Maybe twice a year, Mom would make a graham-cracker pudding pie. Once a year, I'd get a birthday cake...until I got to age 6 and Mom concluded that I was too old for extravagances like that.
But I had enough interaction with the outside world to broaden my sugar-filled horizons. I loved church gatherings where entire tables would be covered with pies. Family get-togethers were cool - it was almost as though my aunts were in Olympic competition, and my Aunt Pearl was a gold medalist.
My modus operandi when I know a sumptuous dessert awaits is to rush through the meal proper, deliberately eating small portions to save room for what's coming. Many times, I stomp on Emily Post's grave by racing to the hostess shortly after the prayer has been said and asking for permission to slice the pie. This is while others are still in the process of filling their plates with mashed potatoes and string beans.
Here are some of my favorite desserts, complete with commentary:
1. Apple or cherry cobbler. Of course I love hot cobbler right out of the oven. But in college, I even lusted after the two-day-old cobblers that seemed to be super-glued to the bowls and had to shoe-horned out by an expert (thus giving rise to origin of the word "cobbler").
2. Lemonade pie. My wife can whup up world-class lemonade pie. Perhaps no other dessert juxtaposes taste and texture like this one. The filling feels so wonderful up against the palate that one is tempted not to swallow, but that is precluded by the extraordinary taste...and civility.
3. Blue Bell Ice Cream (in various flavors). Back in my marathoning days, I would spend Saturday mornings running the perimeter of White Rock Lake TWICE. Then I'd hurry home and consume a quarter-gallon of Blue Bell.
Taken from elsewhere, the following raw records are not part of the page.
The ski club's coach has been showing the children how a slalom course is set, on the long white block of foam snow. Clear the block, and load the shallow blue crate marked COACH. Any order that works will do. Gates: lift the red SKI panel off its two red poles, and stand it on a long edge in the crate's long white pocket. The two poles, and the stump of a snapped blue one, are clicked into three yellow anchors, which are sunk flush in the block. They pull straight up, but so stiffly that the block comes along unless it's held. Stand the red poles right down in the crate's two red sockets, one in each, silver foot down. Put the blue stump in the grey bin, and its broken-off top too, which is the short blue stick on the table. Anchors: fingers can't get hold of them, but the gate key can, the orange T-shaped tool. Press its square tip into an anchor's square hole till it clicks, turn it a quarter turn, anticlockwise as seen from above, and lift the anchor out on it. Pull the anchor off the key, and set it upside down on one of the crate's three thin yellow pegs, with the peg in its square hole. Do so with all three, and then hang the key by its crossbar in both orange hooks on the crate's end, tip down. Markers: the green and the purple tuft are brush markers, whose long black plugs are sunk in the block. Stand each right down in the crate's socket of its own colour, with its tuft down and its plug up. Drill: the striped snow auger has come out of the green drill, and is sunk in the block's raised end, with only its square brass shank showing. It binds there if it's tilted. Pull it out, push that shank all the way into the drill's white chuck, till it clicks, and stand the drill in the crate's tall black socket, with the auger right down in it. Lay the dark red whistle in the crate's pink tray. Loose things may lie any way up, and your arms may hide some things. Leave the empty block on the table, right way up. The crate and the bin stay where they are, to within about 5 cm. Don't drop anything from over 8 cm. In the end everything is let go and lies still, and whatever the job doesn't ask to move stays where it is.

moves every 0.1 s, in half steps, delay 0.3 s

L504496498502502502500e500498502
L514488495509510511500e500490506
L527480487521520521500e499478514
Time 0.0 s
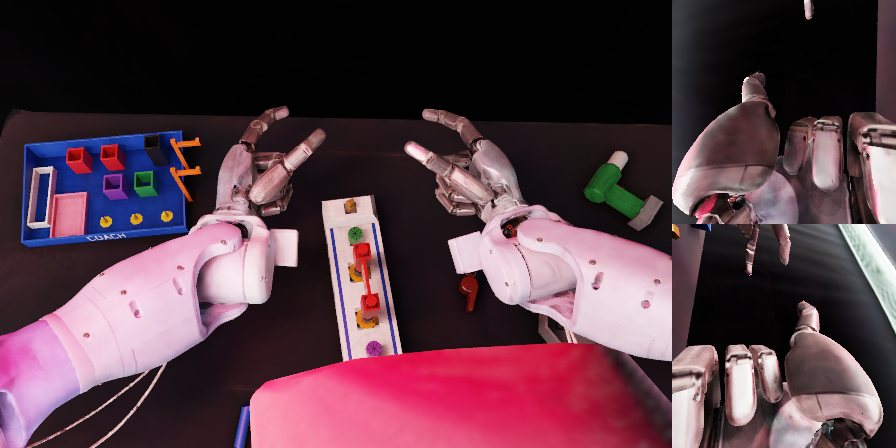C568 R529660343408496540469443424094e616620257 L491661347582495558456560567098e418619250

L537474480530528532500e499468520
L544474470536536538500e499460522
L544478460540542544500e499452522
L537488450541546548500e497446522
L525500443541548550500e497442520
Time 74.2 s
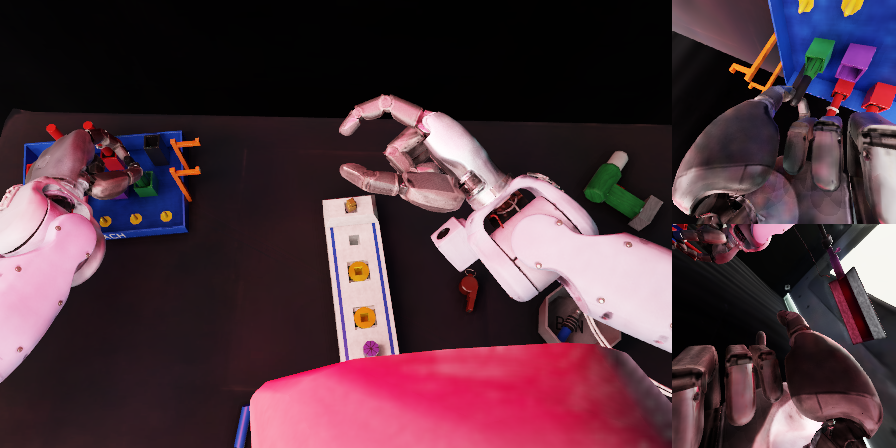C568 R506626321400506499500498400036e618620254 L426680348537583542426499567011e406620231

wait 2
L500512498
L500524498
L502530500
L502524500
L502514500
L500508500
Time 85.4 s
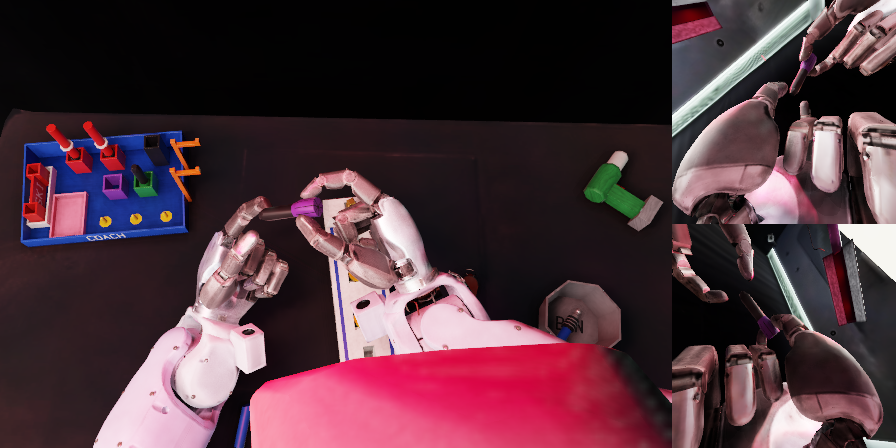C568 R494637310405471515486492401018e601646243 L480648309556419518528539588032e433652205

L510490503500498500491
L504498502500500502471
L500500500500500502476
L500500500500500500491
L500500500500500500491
I considered the morning's two activities an even swap of calories.
4. Banana pudding. Another taste/texture dream. Tastes as good two days later as on day one. It's wonderful with ice cream on top, a little-known nugget of truth.
5. Carrot cake. Carrots are renowned for their nutritional value. This is justification for pounding down on carrot cake. This dessert, however, loses its standing the longer it stands. Luby's is famous for sneaking 2-day-old carrot cake into their dessert selections. It looks fresh. Only when you bend the fork tines do you realize that you've got a refund coming, if not a gift certificate.
I could easily extend this list to 25. But I'd love to hear you expound on your favorites.